Bundesgesetz, mit dem das Allgemeine Sozialversicherungsgesetz, das Gewerbliche Sozialversicherungsgesetz, das Bauern Sozialversicherungsgesetz und das Allgemeine Pensionsgesetz sowie das Beamten-Kranken- und Unfallversicherungsgesetz, das Bundespflegegeldgesetz und das Arbeitslosenversicherungsgesetz 1977 geändert werden (Sozialversicherungs Änderungsgesetz 2005 - SVÄG 2005)

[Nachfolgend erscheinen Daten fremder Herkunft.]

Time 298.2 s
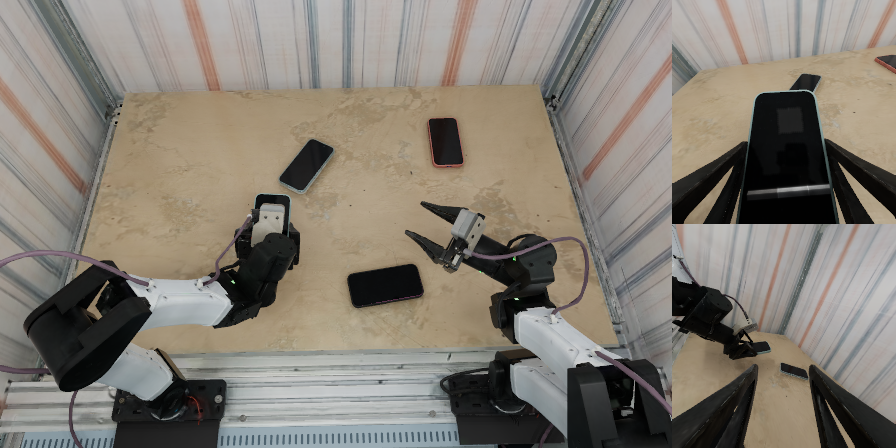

132. Bundesgesetz, mit dem das Allgemeine Sozialversicherungsgesetz, das Gewerbliche Sozialversicherungsgesetz, das Bauern-Sozialversicherungsgesetz und das Allgemeine Pensionsgesetz sowie das Beamten-Kranken- und Unfallversicherungsgesetz, das Bundespflegegeldgesetz und das Arbeitslosenversicherungsgesetz 1977 geändert werden (Sozialversicherungs-Änderungsgesetz 2005 - SVÄG 2005) Der Nationalrat hat beschlossen:

Artikel 1

Änderung des Allgemeinen Sozialversicherungsgesetzes (65. Novelle zum ASVG) Das Allgemeine Sozialversicherungsgesetz, BGBl. Nr. 189/1955, zuletzt geändert durch das Bundesgesetz BGBl. I Nr. 88/2005, wird wie folgt geändert:

1. § 4 Abs. 1 Z 11 wird aufgehoben.

2. Im § 4 Abs. 4 lit. a entfällt der Ausdruck "oder nach § 3 Abs. 3".

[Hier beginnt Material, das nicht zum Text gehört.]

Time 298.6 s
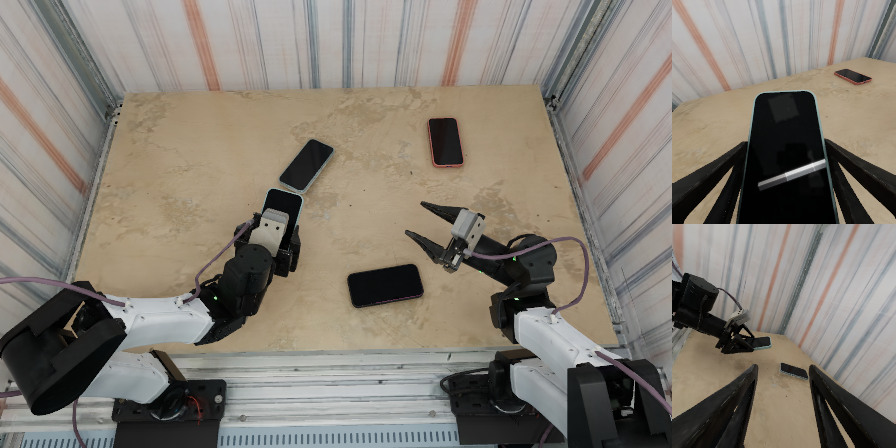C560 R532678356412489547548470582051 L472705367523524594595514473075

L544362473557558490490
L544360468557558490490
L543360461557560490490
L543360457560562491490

3. Im § 5 Abs. 1 Z 2 entfällt der Ausdruck "und 11".

4. Im § 8 Abs. 1 Z 2 lit. g wird der Ausdruck "§ 227a Abs. 4 bis 7" durch den Ausdruck "§ 227a Abs. 4 bis 6" ersetzt.

5. Im § 10 Abs. 1 erster Satz entfällt der Ausdruck " , 11".

6. Im § 18a Abs. 2 Z 1 wird nach dem Ausdruck "Weiterversicherung" der Ausdruck "oder andere Selbstversicherung" eingefügt.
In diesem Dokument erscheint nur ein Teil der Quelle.